Cuba Votes as Fidel Castro Steps Down

As the January 20th Cuban national elections came to an end, after which Fidel Castro predictably announced his future status as a civilian with only his self-assigned responsibilities, Washington flat out rejected the results of the elections, claiming that, like all of Cuba’s post-1959 ballots, were illegitimate.

With the enactment of the Cuban Democracy Act of 1992, the United States defiantly declared that the Cuban communist government does not “encourage free and fair elections to determine Cuba’s political future,” and that, “the Cuban people have demonstrated their yearning for freedom and their increasing opposition to the Castro government by risking their lives in organizing independent, democratic activities.”

With yesterday’s news that President Castro is immediately stepping down from his office and will not be a candidate to succeed himself, the Bush administration has not eased up on its contentions that the Cuban elections are rigged by the Cuban Communist Party and that Cubans do not elect their own representatives in an entirely open manner.
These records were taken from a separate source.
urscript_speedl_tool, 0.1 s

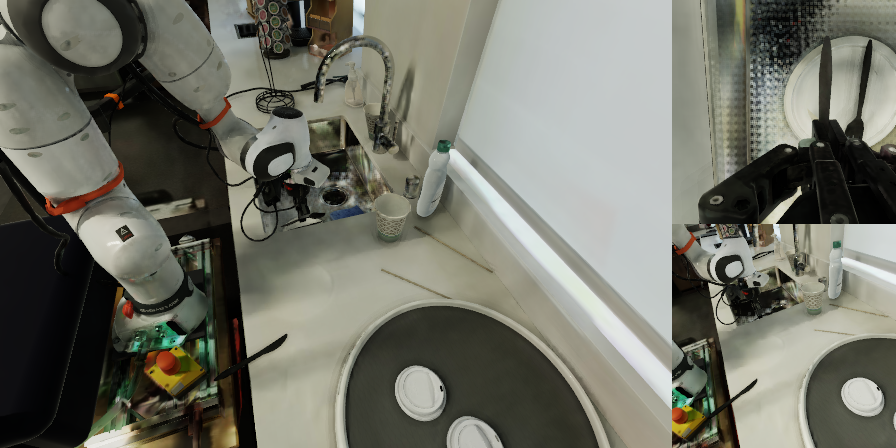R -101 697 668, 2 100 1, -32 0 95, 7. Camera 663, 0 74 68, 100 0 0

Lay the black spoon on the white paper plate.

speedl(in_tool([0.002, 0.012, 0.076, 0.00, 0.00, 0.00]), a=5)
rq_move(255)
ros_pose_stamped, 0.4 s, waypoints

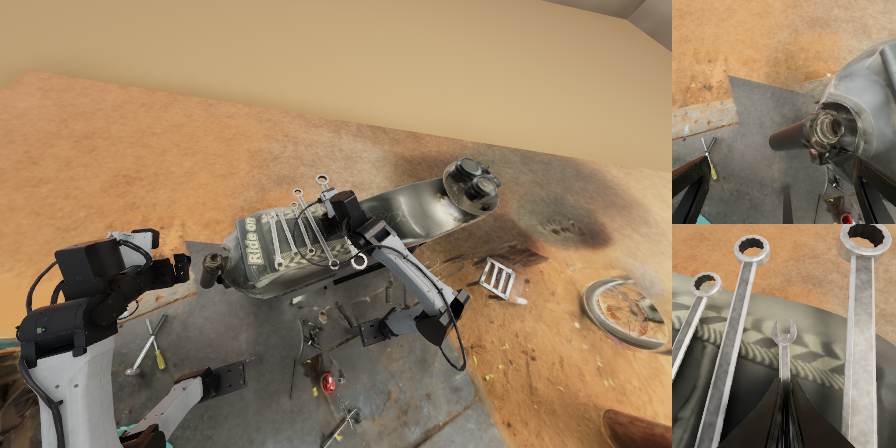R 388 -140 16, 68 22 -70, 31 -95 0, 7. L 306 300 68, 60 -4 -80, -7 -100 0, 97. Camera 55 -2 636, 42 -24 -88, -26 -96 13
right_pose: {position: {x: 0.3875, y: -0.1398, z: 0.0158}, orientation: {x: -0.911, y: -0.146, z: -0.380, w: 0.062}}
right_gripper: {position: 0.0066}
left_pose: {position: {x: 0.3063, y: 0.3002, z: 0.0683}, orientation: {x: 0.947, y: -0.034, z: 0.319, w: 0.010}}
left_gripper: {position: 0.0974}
Despite these claims, party officials and many ordinary Cubans remind their critics that the Constitution of the Republic of Cuba in 1992 declares that “all citizens, with the legal capacity to do so, have the right to take part in the leadership of the state. This can be either manifested directly or through their elected representatives” in the chambers of the “People’s Power, and to participate as prescribed by law in the periodic elections and people’s referendums through free, equal and secret vote.”

As the U.S. and Cuba have exhibited dramatically conflicting beliefs about the authenticity of the island’s democratic electoral system, who is the American public to believe? Do Cubans actually only cast votes on pro-communist ballots? Are the Cuban elections legitimate? Why is the Cuban Communist Party the only legal party on the island?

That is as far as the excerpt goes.